Here are some places where they can be found:

• Bridges and viaducts: The characteristic shape of the parabolic arch makes it ideal for spanning rivers, valleys, or other terrain obstacles.
• Churches and sacred buildings: Parabolic arches play an important role in sacred architecture, where they are used to construct domes, vaults, and arcades. Their elegant form not only provides strength but also gives interiors a unique character.
• Roofs and halls: Parabolic arches are used in the construction of large roofs over halls, warehouses, or hangars, allowing for large spans without the need for numerous supports.
• Tunnels and galleries: In underground construction, parabolic arches are used as structural elements in tunnels and galleries.
• Stadiums and sports facilities: Roof structures in stadiums often rely on parabolic arches, which provide lightness to the structure and the ability to cover large areas without internal supports.

Internal forces in parabolic arches

Support reactions for arches are calculated the same way as for beams, frames, or trusses.

The greatest difficulty in calculating internal forces is the curvilinear shape of the rod. However, we can rely on trigonometry, which will allow us to calculate normal and shear forces. Remember that shear and normal forces will change their directions along the curvilinear line of the arch.

Functions of internal forces

To clarify the key elements of the analysis of internal forces in parabolic arches, let’s consider the partially below example:

Fig. 1. Thought cross-section for a parabolic arch

For parabolic arches, unlike circular arches, the coordinate system is assumed at the left or right end.

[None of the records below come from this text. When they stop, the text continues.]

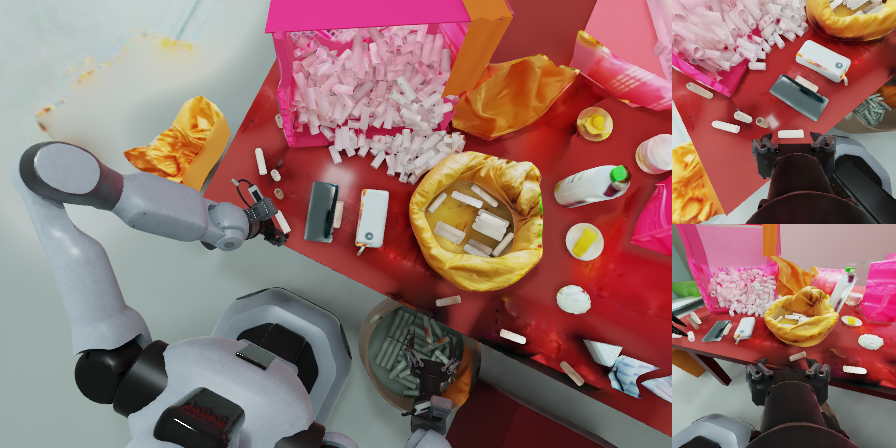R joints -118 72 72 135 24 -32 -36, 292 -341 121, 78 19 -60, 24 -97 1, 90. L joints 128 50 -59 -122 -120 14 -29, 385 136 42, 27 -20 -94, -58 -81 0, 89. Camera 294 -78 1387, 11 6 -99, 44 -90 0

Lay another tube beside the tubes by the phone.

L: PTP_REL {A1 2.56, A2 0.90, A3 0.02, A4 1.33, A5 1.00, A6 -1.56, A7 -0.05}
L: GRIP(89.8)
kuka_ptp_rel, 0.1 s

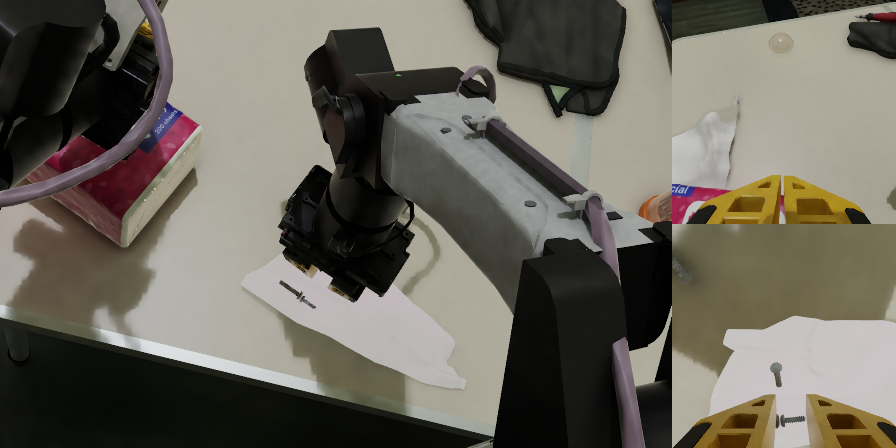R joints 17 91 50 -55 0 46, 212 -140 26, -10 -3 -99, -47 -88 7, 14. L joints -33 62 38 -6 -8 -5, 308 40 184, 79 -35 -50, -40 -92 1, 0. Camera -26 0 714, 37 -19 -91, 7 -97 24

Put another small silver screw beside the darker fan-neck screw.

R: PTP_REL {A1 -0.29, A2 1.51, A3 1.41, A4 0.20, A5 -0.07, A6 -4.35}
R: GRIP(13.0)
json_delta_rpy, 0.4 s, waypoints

To determine the vertical coordinate of the point of force application, as well as to calculate \( \tan \alpha \), \( \sin \alpha \) and \( \cos \alpha \), we must first determine the equation of the parabolic arch (the equation of the parabola).

We will show two methods.

Equation of the axis of the parabolic arch

Method I

We know 3 points that belong to the arch - support A, B, and the vertex - we substitute them into the equation of the parabola, solve the system of equations, and determine the parameters of the quadratic function.

The equation of the parabola \(y=a \cdot x^2+b \cdot x+c\)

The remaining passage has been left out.